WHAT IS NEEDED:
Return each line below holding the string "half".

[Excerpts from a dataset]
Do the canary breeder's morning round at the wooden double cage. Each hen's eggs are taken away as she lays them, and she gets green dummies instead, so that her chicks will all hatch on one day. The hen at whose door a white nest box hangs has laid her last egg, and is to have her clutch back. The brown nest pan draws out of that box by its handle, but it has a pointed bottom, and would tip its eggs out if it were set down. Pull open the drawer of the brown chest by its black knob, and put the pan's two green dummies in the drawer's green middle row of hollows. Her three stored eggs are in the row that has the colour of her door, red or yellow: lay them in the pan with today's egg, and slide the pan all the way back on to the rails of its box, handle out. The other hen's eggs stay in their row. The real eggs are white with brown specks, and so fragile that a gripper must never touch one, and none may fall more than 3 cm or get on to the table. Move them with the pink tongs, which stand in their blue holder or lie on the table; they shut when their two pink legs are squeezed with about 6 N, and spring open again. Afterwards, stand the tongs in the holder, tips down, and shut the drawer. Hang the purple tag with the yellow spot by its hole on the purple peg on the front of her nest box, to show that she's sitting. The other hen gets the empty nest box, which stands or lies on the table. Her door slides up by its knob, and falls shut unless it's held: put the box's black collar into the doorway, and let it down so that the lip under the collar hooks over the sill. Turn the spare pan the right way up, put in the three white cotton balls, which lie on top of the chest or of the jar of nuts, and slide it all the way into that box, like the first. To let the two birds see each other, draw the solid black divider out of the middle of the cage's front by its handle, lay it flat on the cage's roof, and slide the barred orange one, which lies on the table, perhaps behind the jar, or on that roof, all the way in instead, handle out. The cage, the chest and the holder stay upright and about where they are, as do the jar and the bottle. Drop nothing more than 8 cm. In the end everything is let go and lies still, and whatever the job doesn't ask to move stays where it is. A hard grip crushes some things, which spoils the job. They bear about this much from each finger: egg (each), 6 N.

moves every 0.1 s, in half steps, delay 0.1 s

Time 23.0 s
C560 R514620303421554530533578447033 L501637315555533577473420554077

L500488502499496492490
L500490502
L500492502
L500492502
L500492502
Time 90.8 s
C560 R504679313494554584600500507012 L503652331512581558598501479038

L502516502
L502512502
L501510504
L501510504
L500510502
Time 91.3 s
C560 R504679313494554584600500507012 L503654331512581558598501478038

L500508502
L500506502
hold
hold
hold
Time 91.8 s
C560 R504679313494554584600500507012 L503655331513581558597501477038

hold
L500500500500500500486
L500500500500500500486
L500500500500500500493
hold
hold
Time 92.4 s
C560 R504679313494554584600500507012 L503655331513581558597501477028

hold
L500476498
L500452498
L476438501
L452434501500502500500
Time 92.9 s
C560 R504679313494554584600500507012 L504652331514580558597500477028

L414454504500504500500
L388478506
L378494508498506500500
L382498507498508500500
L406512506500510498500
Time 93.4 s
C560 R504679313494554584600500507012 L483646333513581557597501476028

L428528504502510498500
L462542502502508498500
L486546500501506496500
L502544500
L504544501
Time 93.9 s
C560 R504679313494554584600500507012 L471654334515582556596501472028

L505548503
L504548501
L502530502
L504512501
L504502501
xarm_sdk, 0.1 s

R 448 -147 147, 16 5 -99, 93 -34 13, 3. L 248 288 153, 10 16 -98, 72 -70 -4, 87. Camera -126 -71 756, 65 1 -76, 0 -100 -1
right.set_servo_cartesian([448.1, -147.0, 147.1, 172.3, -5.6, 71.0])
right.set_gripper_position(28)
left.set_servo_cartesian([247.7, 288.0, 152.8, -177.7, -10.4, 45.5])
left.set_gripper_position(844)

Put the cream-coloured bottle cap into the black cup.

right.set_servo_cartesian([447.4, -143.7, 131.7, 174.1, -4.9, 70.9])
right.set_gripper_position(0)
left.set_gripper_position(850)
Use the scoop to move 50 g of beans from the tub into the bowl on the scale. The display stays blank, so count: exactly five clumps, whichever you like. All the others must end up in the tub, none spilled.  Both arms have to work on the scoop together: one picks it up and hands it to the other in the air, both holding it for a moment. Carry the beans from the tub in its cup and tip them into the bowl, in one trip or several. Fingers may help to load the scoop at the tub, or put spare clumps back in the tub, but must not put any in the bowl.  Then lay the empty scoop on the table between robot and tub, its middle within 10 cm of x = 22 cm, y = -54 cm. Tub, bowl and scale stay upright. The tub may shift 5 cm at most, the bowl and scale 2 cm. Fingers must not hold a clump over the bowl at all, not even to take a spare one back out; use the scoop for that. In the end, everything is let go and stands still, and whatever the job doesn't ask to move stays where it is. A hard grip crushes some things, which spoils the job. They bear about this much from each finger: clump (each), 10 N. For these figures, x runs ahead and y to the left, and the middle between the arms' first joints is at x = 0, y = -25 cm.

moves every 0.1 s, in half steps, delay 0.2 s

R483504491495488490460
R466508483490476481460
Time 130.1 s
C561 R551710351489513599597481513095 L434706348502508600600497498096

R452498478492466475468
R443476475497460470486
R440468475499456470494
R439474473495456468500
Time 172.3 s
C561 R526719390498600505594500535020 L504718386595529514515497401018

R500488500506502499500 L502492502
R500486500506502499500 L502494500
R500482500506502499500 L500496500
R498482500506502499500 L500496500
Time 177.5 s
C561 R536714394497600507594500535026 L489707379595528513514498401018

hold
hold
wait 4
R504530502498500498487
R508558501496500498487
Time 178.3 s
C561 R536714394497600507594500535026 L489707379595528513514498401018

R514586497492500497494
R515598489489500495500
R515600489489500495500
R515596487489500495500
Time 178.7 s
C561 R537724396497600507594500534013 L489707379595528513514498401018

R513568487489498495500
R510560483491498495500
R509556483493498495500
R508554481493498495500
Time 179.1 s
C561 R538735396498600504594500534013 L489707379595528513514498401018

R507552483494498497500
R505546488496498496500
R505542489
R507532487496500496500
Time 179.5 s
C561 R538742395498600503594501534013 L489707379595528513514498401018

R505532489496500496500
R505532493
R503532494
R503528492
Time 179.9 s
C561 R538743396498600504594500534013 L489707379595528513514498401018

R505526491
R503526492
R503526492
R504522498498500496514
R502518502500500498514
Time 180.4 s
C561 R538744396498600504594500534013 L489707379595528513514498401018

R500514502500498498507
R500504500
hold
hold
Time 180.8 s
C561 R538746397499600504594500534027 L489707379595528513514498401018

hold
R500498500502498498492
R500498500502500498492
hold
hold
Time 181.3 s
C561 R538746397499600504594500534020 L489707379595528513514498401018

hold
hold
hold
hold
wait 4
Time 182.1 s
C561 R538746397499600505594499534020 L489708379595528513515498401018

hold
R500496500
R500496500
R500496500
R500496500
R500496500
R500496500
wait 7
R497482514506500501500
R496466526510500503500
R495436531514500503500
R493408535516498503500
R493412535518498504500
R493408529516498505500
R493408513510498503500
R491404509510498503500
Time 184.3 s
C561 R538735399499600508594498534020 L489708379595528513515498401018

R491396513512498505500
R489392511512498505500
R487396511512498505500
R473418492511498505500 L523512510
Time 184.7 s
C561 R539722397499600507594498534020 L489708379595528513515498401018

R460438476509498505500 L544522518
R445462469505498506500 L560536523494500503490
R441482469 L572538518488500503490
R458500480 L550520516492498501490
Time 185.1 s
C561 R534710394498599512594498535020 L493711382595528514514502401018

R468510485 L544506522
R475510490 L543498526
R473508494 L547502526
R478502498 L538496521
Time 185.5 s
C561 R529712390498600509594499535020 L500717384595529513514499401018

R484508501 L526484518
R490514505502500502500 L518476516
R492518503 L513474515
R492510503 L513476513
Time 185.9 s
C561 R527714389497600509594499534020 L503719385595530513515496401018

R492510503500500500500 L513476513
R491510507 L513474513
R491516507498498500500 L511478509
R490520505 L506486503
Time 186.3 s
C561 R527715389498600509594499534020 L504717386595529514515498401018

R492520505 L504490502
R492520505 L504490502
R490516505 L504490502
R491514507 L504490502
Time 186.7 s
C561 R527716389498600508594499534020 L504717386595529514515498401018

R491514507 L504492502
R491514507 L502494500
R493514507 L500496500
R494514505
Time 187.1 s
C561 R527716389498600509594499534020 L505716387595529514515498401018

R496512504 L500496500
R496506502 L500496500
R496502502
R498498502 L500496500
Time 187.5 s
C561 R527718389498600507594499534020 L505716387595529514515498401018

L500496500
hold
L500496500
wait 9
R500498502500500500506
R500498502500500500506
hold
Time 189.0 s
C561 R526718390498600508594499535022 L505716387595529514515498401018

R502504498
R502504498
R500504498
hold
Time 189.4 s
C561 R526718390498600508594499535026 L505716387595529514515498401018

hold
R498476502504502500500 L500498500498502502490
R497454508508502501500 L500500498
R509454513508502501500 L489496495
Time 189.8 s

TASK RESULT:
moves every 0.1 s, in half steps, delay 0.1 s
moves every 0.1 s, in half steps, delay 0.2 s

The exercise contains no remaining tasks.